Moreover, it has been known for a while that the response of different subsets of patients to BMSC therapy varies. The first report on this observation was published by Panovsky et al. in 2010,8 where only one‐third of the study participants responded to autologous intramyocardial BMSC transplantation. In this work, patients were considered as responding to stem cell therapy when at least three from four of the following criteria were fulfilled: more than 10% decrease in perfusion defect size, more than 5% increase of LVEF, more than 10% decrease in left ventricle end systolic volume as quantified by methoxy isobutyl isonitrile single‐photon emission computed tomography (MIBI SPECT), and more than 10% increase in peak systolic velocity measured by TTE. In the RTC, the combination of a minimum of 5% increase in LVEF and more than 5 mm decrease in LVEDD was selected as optimal to classify an improvement of patient's health as a positive response to stem cell transplantation after 12 months follow‐up. The current study confirmed the reliability of these proposed criteria for all selected responders showing no mortality up to 14 years follow‐up (P = 0.02) and half the MACCEs compared with the non‐responder group (P = 0.173). Hence, a combination of these functional parameters is used in the RTC to reveal patients, who had no response to cell therapy. Further non‐responders are hospitalized for detailed examinations and intensive treatment.

In addition, baseline characteristics, which predict a beneficial response to stem cell therapy, can be defined using data of the registry. This application was first proposed by Rodrigo et al. in 2014.9 This research group has shown that diabetes and considerable numbers of ischemic segments in myocardium are predictors of significant response to BMSC injections in patients with refractory angina and chronic ischemia.9 Notwithstanding demonstrated correlation, our data have not confirmed the connection between diabetes and positive outcome of cell therapy. Moreover, patients' response to stem cell transplantation was not associated with cardiovascular risk factors or baseline medication. In addition, we observed no influence of number of transplanted CD133+ BMSC (in the range of 0.5–20 × 106) on responsiveness. These findings are supported by the work of Bai et al., who found no clear correlation between the number of intracoronary delivered BMSC and changes in LVEF.10

Such parameters as LVEF below 30%, or severe heart dilatation with a LVEDD over 60 mm, however, were predictors of responsiveness to the stem cell therapy in patients suffering from ischemic cardiomyopathy. This observation was earlier confirmed by Wen Y. et al., who demonstrated an enhanced improvement of ejection fraction after bone marrow‐derived mononuclear cell therapy in patients with more severe heart damage (ischemic heart failure) compared with patients with ischemic heart disease.11 Moreover, the meta‐analysis by Jeevanantham et al. showed that stem cell treatment in patients with low baseline LVEF (less than 40%) resulted in greater improvement in left ventricle end systolic volume and LVEDV (P = 0.0004 and P = 0.01, respectively).6 To summarize, these results, obtained because of registry programme, can be applied as criteria for the selection of candidates suitable for stem cell therapy.

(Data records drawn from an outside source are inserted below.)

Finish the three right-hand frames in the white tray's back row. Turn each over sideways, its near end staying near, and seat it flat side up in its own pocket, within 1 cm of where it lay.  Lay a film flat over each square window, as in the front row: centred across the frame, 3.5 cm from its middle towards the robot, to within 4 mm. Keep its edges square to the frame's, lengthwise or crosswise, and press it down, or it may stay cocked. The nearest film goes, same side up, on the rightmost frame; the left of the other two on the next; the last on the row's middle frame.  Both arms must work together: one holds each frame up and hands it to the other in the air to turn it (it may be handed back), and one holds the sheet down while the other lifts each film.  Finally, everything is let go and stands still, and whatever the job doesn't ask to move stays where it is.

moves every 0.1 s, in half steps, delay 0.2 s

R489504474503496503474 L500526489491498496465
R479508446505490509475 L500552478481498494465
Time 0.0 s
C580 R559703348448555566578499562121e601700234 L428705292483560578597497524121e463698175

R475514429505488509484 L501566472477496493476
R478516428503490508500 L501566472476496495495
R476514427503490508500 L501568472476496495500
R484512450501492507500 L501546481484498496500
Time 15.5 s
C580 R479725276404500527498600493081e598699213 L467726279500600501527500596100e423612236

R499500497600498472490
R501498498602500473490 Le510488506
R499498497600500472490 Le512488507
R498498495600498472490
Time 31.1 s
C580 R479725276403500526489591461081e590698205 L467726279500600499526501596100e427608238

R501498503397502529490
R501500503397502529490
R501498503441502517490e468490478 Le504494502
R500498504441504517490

In conclusion, registry documentation of cardiac stem cell patients provides a method of long‐term pharmacovigilance. Owing to yearly MACCE registrations, a register allows that late probable complications are carefully followed as well as unexpected complications reported, which is required to ensure patient's safety as the main aspect of good clinical practice. Therefore, it is expedient to establish an obligatory common register for all centres carrying out stem cell studies. Moreover, this may be used for a standardized pharmacovigilance reporting to regulatory authorities. Nevertheless, the register by itself cannot replace randomized clinical trials. Registry data, however, can be used for long‐term efficiency and safety evaluation in standardized patient groups. Furthermore, a register could help to improve patient selection revealing predictors of good response.

Conflict of interest

None declared.

Funding

German Federal Ministry of Education and Research (grant no. 1316159) and European Social Fund (grant no. ESF/IV‐WM‐B34–0030/10).